Chronic viral infections cause approximately 20% of solid tumors worldwide. Lifelong human papillomavirus (HPV) infection is responsible for the vast majority of cervical, oropharyngeal (throat), and anal cancers. Although HPV vaccination exists, millions of unvaccinated adults older than 30 are chronically infected with HPV and will go on to develop these tumors decades later. No treatment exists for these chronic infections, but cervical cancer screening has successfully reduced deaths because of the ability to remove precancerous lesions. Unfortunately, no such screening methods exist for oropharyngeal/anal cancers. As a result, many individuals with chronic HPV infection will go on to develop these life-threatening tumors and suffer from the long-term side effects of surgery, radiation, and chemotherapy. It is highly desirable to develop better methods of detecting HPV in the blood, saliva, and excretions of individuals with precancerous lesions and early-stage tumors.
We propose three approaches to advance the treatment and screening for these cancers. First, we will develop a highly sensitive test that can detect HPV DNA in the blood of patients with oropharyngeal/anal cancer. Currently, all treatments for these tumors are based on pre-treatment imaging (stage) rather than blood or tissue biomarkers. In contrast, other tumors (prostate, thyroid) use highly sensitive biomarkers to estimate prognosis, guide treatment decisions, and follow response after treatment. Rather than developing an expensive and complex test that can only be used in a research laboratory, we will validate and implement our assay in a clinical laboratory with faster turnaround times and low costs.
Second, we will develop better methods to screen for oropharyngeal/anal cancers. Current testing and screening approaches for cervical cancer are not well-suited for oropharyngeal/anal cancers due to variety of factors. Our experimental approach will search for specific HPV antibodies and HPV genomic changes in the blood of patients with benign infection, precancerous infection, and invasive cancer. In contrast to PCR-based tests for cervical cancer which report only the presence or absence of HPV, our research will identify markers of precancerous change that warrant further evaluation. Thereafter, we will develop noninvasive tests that can be introduced in clinical laboratories to detect specific HPV antibodies and gene silencing which are suggestive of cancer. As part of this research, we will explore the feasibility of having patients self-collect samples at home rather than in the clinic.

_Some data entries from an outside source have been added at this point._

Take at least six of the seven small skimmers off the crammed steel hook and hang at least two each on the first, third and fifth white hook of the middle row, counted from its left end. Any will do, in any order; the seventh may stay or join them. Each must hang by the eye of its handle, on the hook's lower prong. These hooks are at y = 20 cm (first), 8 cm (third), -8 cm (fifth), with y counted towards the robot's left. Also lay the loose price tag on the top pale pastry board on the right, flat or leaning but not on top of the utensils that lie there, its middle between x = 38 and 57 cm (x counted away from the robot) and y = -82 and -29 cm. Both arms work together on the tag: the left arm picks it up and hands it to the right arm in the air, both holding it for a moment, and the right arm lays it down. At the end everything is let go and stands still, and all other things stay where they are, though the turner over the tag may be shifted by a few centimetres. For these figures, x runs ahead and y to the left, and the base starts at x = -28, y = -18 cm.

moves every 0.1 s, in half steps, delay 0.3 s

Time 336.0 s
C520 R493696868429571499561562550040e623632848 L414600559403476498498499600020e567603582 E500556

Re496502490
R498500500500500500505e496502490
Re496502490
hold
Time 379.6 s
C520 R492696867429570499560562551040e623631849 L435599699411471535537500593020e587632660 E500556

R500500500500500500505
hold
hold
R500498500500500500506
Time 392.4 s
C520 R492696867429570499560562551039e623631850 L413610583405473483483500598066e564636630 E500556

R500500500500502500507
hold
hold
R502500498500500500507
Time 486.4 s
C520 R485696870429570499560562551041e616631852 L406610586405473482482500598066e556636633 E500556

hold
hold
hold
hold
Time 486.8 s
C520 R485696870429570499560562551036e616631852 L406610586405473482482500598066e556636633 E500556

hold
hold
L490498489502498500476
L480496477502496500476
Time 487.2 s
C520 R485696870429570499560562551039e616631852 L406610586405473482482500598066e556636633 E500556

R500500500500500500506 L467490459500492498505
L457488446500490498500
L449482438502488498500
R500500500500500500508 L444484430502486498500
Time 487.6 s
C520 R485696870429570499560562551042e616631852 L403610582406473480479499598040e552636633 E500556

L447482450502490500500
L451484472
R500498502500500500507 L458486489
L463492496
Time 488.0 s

Our third objective aims to help design the first oropharyngeal cancer screening trials. There is currently no framework to model the progression of benign oropharyngeal HPV infection to early-stage cancer. Such a model would be required to determine if, when, and how to screen the population to identify early-stage disease. In a similar virally-associated cancer, we previously created a flexible model using economic and public health data. The result of our prior study helped to design cost-effective screening programs in southern China.
Overall, the outcome of our proposed research would be to integrate HPV biomarkers into modern treatment regimens, and work to develop new screening strategies for the millions of adults who will eventually suffer from these diseases.